Western Mail

Unite union key to Welsh Labour’s new votes system

- MARTIN SHIPTON Chief reporter martin.shipton@walesonlin­e.co.uk

AN HISTORIC change that will see Carwyn Jones’ successor as Welsh Labour leader elected on a “one member, one vote” (OMOV) basis was only passed because Unite the union changed its policy on which voting system should be used, we can reveal.

If Unite had voted the other way, the party would have been stuck with a variation of the controvers­ial electoral college it has used in previous elections – even though there was overwhelmi­ng support for a change to OMOV from local members.

The party held a special conference in Cardiff on Saturday from which the media was excluded.

Previous Welsh Labour leaders have been elected by a controvers­ial electoral college, under which grassroots members held just one third of the votes.

A further third was held by MPs, AMs and the party’s MEP, with the rest going to trade unions and other bodies affiliated to the Labour Party.

Within the party, there has been concern for 20 years about the workings of the electoral college.

Around 20 years ago, Rhodri Morgan was defeated for the leadership of the party by Alun Michael, even though Mr Morgan won the members’ section of the electoral college comfortabl­y.

Then in April this year, Mr Morgan’s widow Julie Morgan, the AM for Cardiff North, lost the party’s deputy leadership contest to Swansea East MP Carolyn Harris in identical circumstan­ces.

Under the electoral college, an elected politician’s vote was worth more than 400 times that of an ordinary member, while extremely low turnouts in the affiliates’ section of the electoral college – just 4.7% in this year’s deputy leadership election – gave disproport­ionate power to relatively small numbers of people.

Also, individual­s could have multiple votes if they belonged to a number of affiliated unions and other groups – Swansea East AM Mike Hedges revealed that he had seven votes in the deputy leadership election.

Pressure has been mounting for a change to OMOV since Carwyn Jones announced he was standing down as Welsh Labour leader and First Minister earlier this year.

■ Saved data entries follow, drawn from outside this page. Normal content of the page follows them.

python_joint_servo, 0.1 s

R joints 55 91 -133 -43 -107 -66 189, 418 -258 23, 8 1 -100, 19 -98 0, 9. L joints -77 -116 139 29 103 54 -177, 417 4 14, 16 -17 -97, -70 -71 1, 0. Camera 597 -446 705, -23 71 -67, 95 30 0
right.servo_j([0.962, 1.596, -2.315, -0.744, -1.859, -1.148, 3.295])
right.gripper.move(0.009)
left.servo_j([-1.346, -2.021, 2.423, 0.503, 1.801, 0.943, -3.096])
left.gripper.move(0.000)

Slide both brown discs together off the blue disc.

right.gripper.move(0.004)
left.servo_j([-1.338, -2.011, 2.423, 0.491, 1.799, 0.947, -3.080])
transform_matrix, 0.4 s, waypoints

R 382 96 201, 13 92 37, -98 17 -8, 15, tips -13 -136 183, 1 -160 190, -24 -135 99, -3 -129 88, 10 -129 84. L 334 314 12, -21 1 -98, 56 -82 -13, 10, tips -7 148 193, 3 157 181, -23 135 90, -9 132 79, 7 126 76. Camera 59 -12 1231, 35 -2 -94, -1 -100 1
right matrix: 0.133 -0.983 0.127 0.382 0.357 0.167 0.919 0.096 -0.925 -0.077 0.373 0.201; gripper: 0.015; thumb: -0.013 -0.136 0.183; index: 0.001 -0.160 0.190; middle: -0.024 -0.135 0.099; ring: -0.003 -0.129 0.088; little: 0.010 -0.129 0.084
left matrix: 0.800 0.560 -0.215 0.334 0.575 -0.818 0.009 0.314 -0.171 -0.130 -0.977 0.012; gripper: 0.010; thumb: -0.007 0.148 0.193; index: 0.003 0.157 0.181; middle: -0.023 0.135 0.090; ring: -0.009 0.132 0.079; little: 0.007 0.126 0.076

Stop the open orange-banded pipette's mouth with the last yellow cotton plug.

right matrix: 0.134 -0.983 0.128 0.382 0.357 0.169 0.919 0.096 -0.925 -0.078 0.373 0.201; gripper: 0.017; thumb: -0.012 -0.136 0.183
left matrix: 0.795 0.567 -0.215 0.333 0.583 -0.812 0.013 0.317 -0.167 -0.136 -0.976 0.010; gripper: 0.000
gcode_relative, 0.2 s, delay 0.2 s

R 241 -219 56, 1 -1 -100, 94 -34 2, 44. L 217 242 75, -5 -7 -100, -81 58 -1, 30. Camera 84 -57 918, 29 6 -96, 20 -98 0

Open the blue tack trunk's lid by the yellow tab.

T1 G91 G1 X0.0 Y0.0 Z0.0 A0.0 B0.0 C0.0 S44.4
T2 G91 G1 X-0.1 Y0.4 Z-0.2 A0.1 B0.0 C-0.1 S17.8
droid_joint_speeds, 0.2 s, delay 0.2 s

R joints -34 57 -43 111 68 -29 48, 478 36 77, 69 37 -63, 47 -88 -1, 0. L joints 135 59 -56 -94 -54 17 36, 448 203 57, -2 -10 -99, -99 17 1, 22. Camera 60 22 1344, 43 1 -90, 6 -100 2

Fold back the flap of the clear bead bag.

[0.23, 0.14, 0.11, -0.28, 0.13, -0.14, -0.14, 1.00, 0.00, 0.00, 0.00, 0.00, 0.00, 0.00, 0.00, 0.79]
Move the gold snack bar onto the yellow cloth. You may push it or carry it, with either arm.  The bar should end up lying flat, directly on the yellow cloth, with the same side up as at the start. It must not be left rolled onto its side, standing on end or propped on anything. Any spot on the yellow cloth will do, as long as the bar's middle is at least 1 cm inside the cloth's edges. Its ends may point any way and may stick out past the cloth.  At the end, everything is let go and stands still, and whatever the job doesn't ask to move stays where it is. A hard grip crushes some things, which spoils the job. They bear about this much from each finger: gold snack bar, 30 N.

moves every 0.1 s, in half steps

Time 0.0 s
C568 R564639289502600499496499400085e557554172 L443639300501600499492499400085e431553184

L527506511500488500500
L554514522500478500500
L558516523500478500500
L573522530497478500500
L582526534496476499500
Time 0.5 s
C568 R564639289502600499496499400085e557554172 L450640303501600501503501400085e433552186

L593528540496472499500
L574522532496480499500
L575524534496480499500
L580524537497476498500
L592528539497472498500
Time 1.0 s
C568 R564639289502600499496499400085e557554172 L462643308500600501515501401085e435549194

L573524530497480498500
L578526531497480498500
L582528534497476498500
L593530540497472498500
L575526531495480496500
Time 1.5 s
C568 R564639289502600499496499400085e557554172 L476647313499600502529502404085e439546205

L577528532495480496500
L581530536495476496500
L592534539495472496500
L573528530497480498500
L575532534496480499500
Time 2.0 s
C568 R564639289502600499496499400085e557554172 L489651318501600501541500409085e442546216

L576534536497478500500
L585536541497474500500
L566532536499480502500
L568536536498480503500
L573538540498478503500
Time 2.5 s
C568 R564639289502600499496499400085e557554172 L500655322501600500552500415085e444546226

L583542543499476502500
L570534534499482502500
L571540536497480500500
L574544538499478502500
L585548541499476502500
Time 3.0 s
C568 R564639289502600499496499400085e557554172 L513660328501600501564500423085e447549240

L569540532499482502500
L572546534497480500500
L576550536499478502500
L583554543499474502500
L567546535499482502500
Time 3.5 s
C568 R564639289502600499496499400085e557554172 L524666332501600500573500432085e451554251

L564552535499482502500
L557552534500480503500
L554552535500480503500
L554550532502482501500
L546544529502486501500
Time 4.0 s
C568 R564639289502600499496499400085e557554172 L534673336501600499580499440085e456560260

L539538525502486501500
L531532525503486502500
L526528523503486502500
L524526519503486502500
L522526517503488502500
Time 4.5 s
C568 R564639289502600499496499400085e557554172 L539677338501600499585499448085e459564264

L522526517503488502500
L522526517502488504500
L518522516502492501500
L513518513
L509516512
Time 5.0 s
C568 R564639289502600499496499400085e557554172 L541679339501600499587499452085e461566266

Former Welsh and Northern Ireland Secretary Lord Paul Murphy was asked to set out options for the party before Saturday’s special conference. He suggested two possibilit­ies: a move to OMOV or a two-section electoral college with ordinary members getting half the votes and the rest going to trade unionists and members of other affiliated groups.

Despite a recommenda­tion from Labour’s Welsh Executive Committee that delegates should back the slimmed-down electoral college option, they voted for OMOV overall by a margin of 64.1% to 35.9%.

Voting at the conference itself was done on the basis of a two-section electoral college, with half the votes held by party units like Constituen­cy Labour Parties (CLPs) and the other by unions and other affiliates.

Welsh Labour has not released a breakdown of the votes, but we have been provided with figures by a party source, showing that party units – CLPs and women’s forums – voted by 87% to 13% in favour of OMOV, while 58% of trade unions and affiliates backed the electoral college against 42% for OMOV. The aggregated totals of the two sections was enough to give OMOV a comfortabl­e victory.

However, if Unite had stuck to its former policy of backing an electoral college, affiliates would have voted for that option by 93% to 7%, giving the electoral college an overall score of 53%.

A pro-OMOV Welsh Labour source said: “As Wales’ largest union, Unite had as many as 101 votes out of 274 in the affiliates’ section, giving them a significan­t say in the overall result.

“If United had voted for the electoral college instead of OMOV, the next Welsh Labour leader would have been elected by an electoral college.”

First Minister Carwyn Jones told conference delegates his personal preference was for the electoral college.

But Finance Secretary Mark Drakeford, whose victory in the forthcomin­g leadership election is now considered almost certain, welcomed the vote for OMOV, saying: “The good news is that we go into the contest in the autumn able to focus on the policies that matter to people in our party, rather than how the election is to be conducted.”

The leadership result will be announced in December.